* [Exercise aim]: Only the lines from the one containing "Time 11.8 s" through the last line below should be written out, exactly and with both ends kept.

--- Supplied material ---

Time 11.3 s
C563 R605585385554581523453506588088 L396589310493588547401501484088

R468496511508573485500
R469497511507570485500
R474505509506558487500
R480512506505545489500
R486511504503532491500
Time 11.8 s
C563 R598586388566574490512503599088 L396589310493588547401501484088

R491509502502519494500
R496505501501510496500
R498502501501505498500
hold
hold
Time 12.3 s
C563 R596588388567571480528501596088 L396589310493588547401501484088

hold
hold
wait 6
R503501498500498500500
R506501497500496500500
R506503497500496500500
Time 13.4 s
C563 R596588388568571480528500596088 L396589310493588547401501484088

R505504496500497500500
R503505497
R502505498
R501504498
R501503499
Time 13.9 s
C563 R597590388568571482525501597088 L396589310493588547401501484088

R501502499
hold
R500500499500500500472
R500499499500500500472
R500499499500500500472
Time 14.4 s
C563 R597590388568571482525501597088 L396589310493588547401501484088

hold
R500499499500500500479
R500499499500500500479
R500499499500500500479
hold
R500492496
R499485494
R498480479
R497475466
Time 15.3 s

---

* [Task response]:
Time 11.8 s
C563 R598586388566574490512503599088 L396589310493588547401501484088

R491509502502519494500
R496505501501510496500
R498502501501505498500
hold
hold
Time 12.3 s
C563 R596588388567571480528501596088 L396589310493588547401501484088

hold
hold
wait 6
R503501498500498500500
R506501497500496500500
R506503497500496500500
Time 13.4 s
C563 R596588388568571480528500596088 L396589310493588547401501484088

R505504496500497500500
R503505497
R502505498
R501504498
R501503499
Time 13.9 s
C563 R597590388568571482525501597088 L396589310493588547401501484088

R501502499
hold
R500500499500500500472
R500499499500500500472
R500499499500500500472
Time 14.4 s
C563 R597590388568571482525501597088 L396589310493588547401501484088

hold
R500499499500500500479
R500499499500500500479
R500499499500500500479
hold
R500492496
R499485494
R498480479
R497475466
Time 15.3 s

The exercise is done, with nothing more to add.